1. Definition and Local Formula

Let $M$ be a compact $d$-dimensional Riemannian manifold without boundary. For a classical pseudodifferential operator $P$ of order $-d$, the full symbol in local coordinates $(x, \xi)$ admits an asymptotic expansion: $$\sigma(P)(x,\xi) \sim \sum_{j=0}^{\infty} \sigma_{-d-j}(P)(x,\xi),$$ with $\sigma_{-d-j}(P)$ homogeneous of degree $-d-j$ in $\xi$ for $|\xi|\ge1$.

The Wodzicki residue is given by

$$\mathrm{Res}_W(P) := \frac{1}{(2\pi)^d} \int_M \int_{|\xi|=1} \sigma_{-d}(P)(x,\xi)\;dS(\xi)\;dx,$$

where $dS(\xi)$ is the surface measure on the unit sphere in $T^*_xM$.

Key properties:

• $\mathrm{Res}_W$ vanishes on commutators: $\mathrm{Res}_W([A,B])=0$.
• It is the unique trace (up to normalization) on the algebra of classical pseudodifferential operators of order $-d$ (Kalton et al., 2012).

2. Extensions Beyond Compact Manifolds

For operators acting on $\mathbb{R}^d$ with total symbol $p(x,\xi)$ compactly supported in $x$, define for $n\in\mathbb{N}$: $$\mathrm{Res}_n(P) := d \int_{|\xi|\le n^{1/d}} \int_{\mathbb{R}^d} p(x,\xi)\;dx\,d\xi,$$ which satisfies the asymptotic

$$\mathrm{Res}_n(P) = \mathrm{Res}_W(P) \log n + O(1).$$

Thus, the sequence $\{\mathrm{Res}_n(P)\}_{n\ge1}$ defines an equivalence class in $\ell^\infty / c_0$, and for classical compactly supported symbols, this residue reduces to the constant class associated to $\mathrm{Res}_W(P)$ (Kalton et al., 2012).

If the symbol is non-classical, the residue can yield non-constant elements in $\ell^\infty/c_0$, signaling new phenomena in trace theory.

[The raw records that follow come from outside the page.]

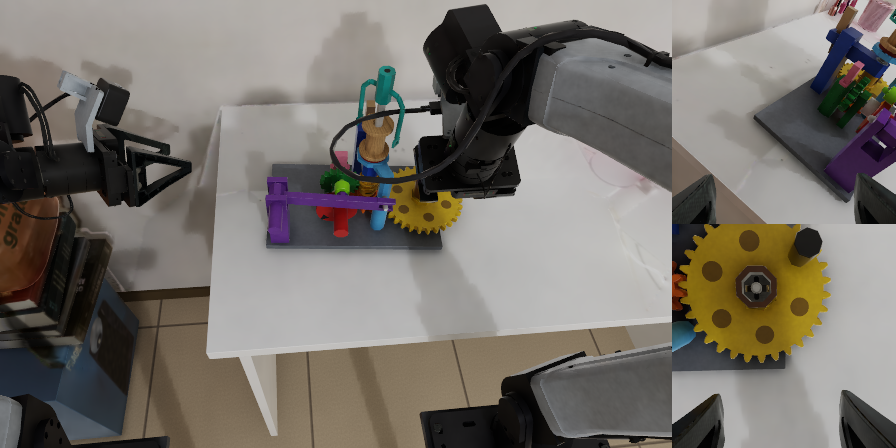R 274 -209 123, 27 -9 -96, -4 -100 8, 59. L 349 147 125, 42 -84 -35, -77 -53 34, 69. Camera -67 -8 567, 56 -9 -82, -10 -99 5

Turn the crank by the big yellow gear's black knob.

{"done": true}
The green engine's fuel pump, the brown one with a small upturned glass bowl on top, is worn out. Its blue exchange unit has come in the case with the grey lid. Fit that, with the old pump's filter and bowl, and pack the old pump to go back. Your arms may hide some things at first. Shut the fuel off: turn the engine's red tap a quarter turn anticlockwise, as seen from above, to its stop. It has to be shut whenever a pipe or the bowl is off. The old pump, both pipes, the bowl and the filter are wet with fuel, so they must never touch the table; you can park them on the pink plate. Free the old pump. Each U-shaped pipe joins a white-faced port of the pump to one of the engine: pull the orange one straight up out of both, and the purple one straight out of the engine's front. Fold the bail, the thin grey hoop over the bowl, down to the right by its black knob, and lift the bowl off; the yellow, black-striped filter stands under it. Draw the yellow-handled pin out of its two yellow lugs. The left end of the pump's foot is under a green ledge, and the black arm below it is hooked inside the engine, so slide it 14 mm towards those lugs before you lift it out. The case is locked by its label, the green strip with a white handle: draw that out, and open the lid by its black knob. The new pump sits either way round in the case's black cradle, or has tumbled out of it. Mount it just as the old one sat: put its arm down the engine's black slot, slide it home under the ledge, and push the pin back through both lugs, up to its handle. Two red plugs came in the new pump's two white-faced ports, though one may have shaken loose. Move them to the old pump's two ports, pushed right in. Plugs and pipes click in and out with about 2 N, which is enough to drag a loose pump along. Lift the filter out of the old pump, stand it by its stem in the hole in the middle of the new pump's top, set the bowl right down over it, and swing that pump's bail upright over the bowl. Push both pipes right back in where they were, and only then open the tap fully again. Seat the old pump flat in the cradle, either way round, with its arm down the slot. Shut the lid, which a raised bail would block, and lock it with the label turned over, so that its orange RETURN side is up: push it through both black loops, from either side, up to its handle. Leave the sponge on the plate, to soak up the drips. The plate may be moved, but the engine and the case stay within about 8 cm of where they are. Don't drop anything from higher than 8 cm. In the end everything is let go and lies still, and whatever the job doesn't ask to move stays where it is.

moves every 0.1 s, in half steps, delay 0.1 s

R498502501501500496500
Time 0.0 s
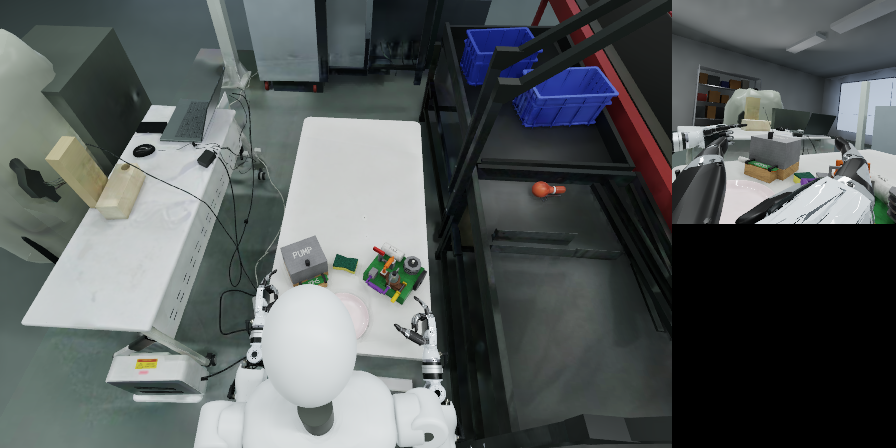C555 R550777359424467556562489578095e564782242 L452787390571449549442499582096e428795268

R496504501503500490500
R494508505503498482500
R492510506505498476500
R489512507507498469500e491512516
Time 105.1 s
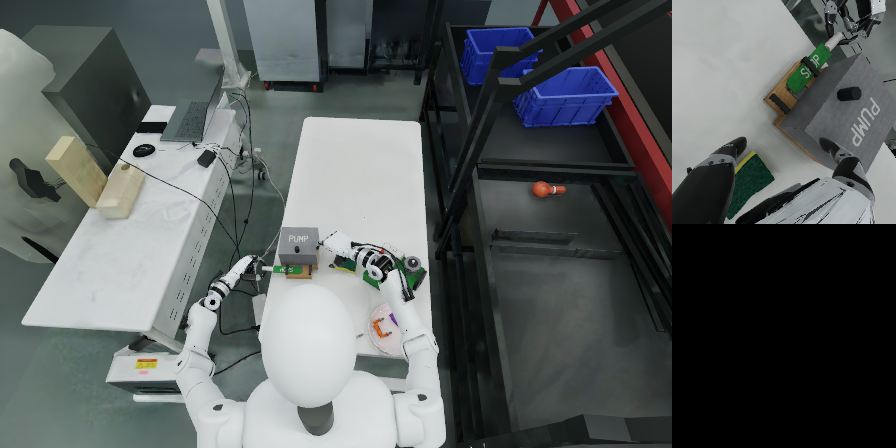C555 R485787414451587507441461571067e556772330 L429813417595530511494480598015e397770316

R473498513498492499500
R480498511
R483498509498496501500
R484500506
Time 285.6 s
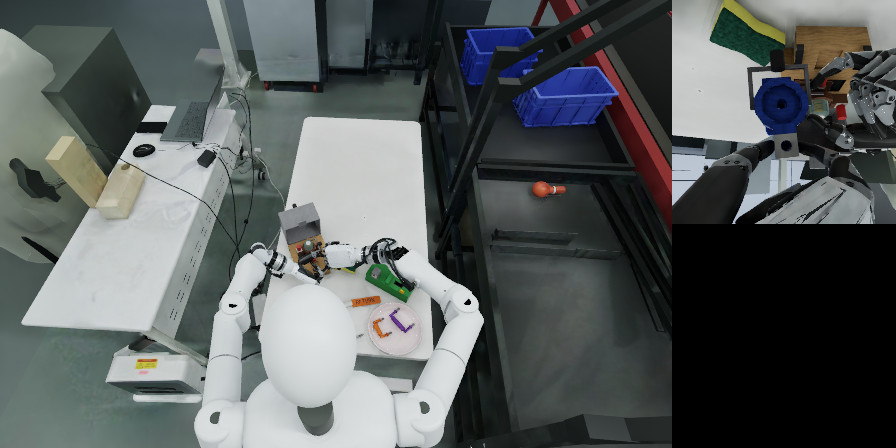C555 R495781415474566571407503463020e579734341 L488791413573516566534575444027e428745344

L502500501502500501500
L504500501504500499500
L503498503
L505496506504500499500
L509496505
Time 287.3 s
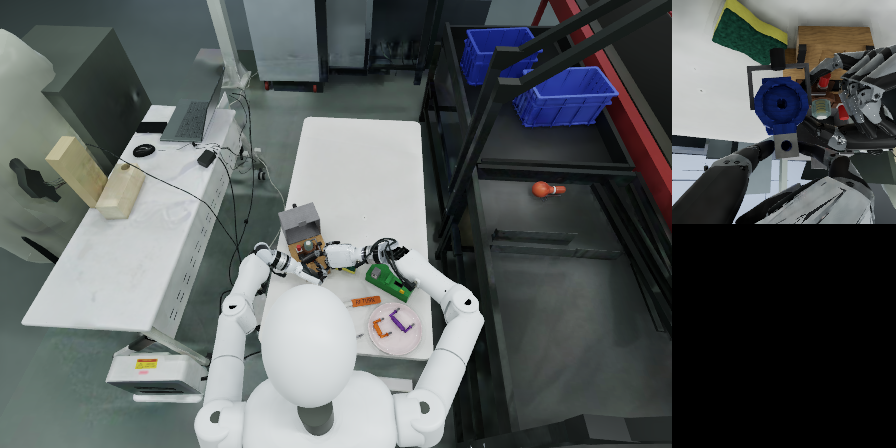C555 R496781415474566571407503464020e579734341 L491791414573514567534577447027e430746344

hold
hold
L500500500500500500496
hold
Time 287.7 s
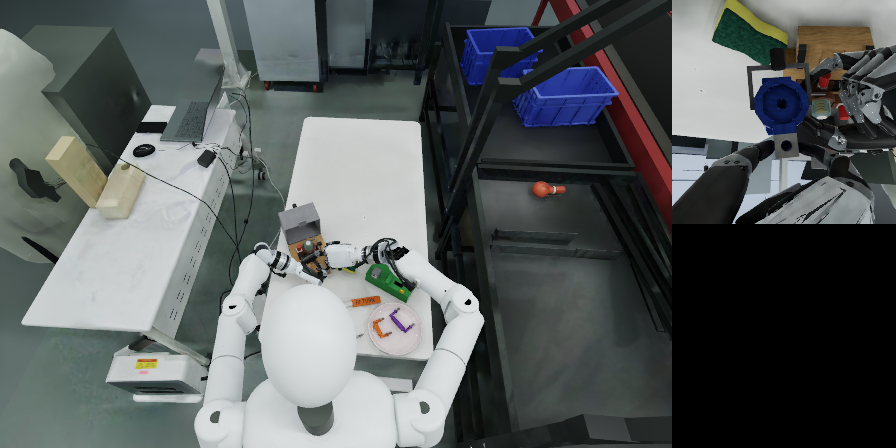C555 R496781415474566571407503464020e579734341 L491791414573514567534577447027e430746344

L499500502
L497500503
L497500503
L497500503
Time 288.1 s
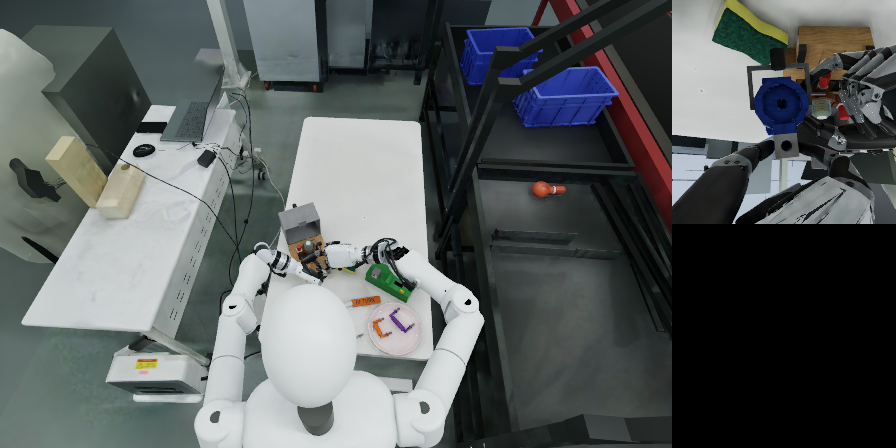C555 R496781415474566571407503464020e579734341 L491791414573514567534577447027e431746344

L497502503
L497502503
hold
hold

3. Connes’ Trace Theorem and Dixmier Traces

The ideal $\mathcal{L}_{1,\infty}$ consists of compact operators with singular values $s_n(T)=O(n^{-1})$. Dixmier traces $\mathrm{Tr}_\omega$ on this ideal are positive, unitarily invariant, and singular, characterized by

$$\mathrm{Tr}_\omega(\mathrm{diag}(1, 1/2, 1/3, \ldots)) = 1.$$

For any classical $P$ of order $-d$ on a closed manifold,

$$\sum_{j=1}^n \lambda_j(P) = \frac{\mathrm{Res}_W(P)}{(2\pi)^d} \log n + O(1),$$

with $\{\lambda_j(P)\}$ the ordered eigenvalues. The foundational result is:

Connes’ Trace Theorem:

For every Dixmier trace $\mathrm{Tr}_\omega$ on $\mathcal{L}_{1,\infty}$,

$$\mathrm{Tr}_\omega(P) = \frac{1}{d(2\pi)^d} \mathrm{Res}_W(P).$$

This formula remains valid for compactly supported operators of order $-d$ on $\mathbb{R}^d$ (Kalton et al., 2012).

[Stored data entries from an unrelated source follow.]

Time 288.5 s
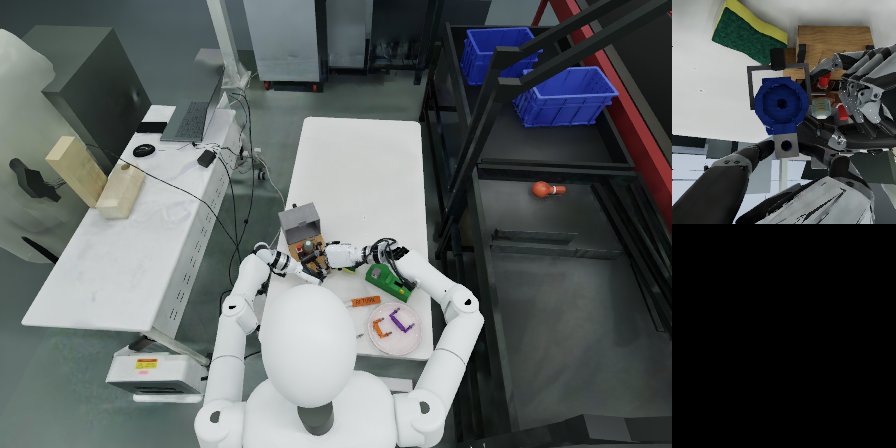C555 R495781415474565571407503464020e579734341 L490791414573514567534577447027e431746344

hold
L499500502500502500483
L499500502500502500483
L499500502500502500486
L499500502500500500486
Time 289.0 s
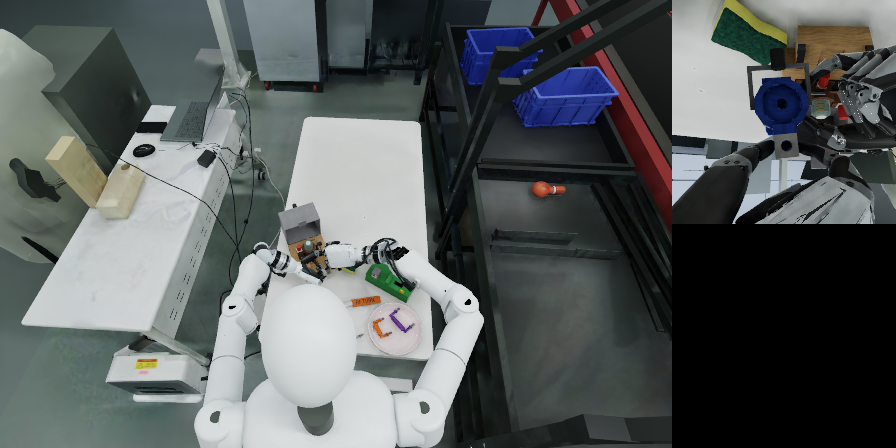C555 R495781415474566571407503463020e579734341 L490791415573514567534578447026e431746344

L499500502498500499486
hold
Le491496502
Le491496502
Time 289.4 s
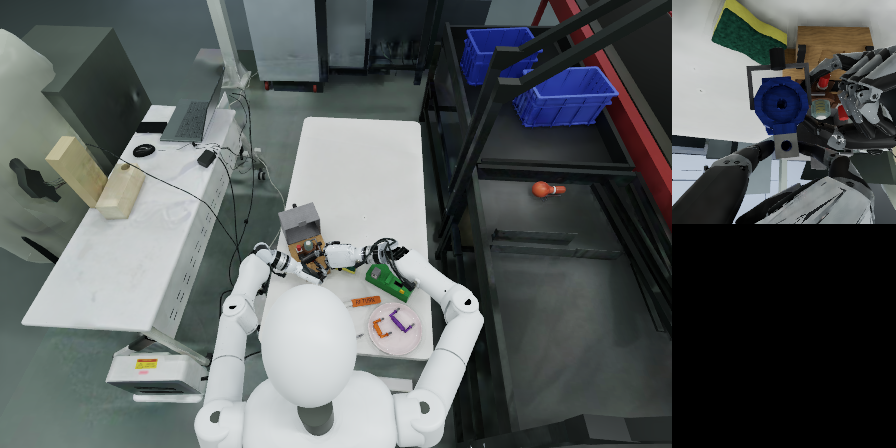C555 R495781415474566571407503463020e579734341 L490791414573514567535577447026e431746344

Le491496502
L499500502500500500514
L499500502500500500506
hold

The proof uses spectral asymptotics and the commutator subspace characterization of traces on $\mathcal{L}_{1,\infty}$.

4. Laplacian-Modulated Operators and Generalized Residues

Moving beyond the classical calculus, consider Laplacian-modulated operators on $L^2(\mathbb{R}^d)$: those $T$ with $\|T(1-\Delta)^{d/2}\|_{\mathrm{HS}}=O(1)$, where $(1-\Delta)^{d/2}$ is the strong enough weight for modulation. Their symbols $p_T(x,\xi)$ satisfy

$$\int_{|\xi|\ge t}\!\int_{\mathbb{R}^d} |p_T(x,\xi)|^2 dx\,d\xi = O(t^{-d}), \quad t\to\infty.$$

For $T$ Laplacian-modulated and in $\mathcal{L}_{1,\infty}$, the residue is defined as a class in $\ell^\infty/c_0$: $$\mathrm{Res}(T) = \left[ d (2\pi)^d \sum_{j=1}^n (T e_j, e_j) \right]_{n=1}^\infty,$$ where $\{e_j\}$ is the orthonormal basis of eigenfunctions of $(1-\Delta)^{d/2}$.

The corresponding trace formula is: $$\mathrm{Tr}_\omega(T) = \frac{1}{d(2\pi)^d} \omega(\mathrm{Res}(T)),$$ with $\omega$ a dilation-invariant state on $\ell^\infty$ (Kalton et al., 2012).

Measurability in the sense of Connes means that $\mathrm{Res}(T)$ must be scalar in $\ell^\infty/c_0$; for classical $\Psi^{-d}$, this is always satisfied, but for non-classical Laplacian-modulated operators, non-scalar residues yield non-measurability.

5. Non-Measurable Operators and Failure of Uniqueness

Example 6.17 in (Kalton et al., 2012) constructs a compactly supported (non-classical) $\Psi^{-d}$ on $\mathbb{R}^d$, $Q$, whose residue sequence

$$\left[ \sin(\log\log(n^{1/d})) \right]_{n=1}^\infty$$

does not represent a constant modulo $c_0$. Consequently,

• The value $\mathrm{Tr}_\omega(Q)$ depends on the choice of Dixmier trace $\omega$.
• Pseudodifferential operators of order $-d$ do not, in general, have a unique trace; only the classical ones are measurable in Connes' sense.

This illustrates the breakdown of trace uniqueness when passing from the classical to the broader class of Laplacian-modulated operators.

6. Singular Traces, Noncommutative Integration, and Spectral Triples

In noncommutative geometry as developed by Connes, spectral triples $(\mathcal{A}, H, D)$ provide the analytic framework, with $D$ a self-adjoint operator whose spectrum exhibits eigenvalue growth $\lambda_n \sim n^{1/d}$. The Dixmier trace is then interpreted as the noncommutative integral: $a \mapsto \mathrm{Tr}_\omega(a |D|^{-d}),$ serving as a linear functional on $\mathcal{A}$.

Whenever $a|D|^{-d}$ is classical of order $-d$, this noncommutative integral matches, up to the universal constant $1/(d(2\pi)^d)$, the Wodzicki residue of the associated operator (Kalton et al., 2012).

A plausible implication is that singular traces supply a general “noncommutative integration” method for operators whose Schwartz kernels decay at the critical rate $|\xi|^{-d}$ at infinity, broadening the scope of noncommutative geometry beyond the field of classical pseudodifferential analysis. Only in the classical, measurable (scalar residue) case does the trace become canonical and independent of the choice of singular trace.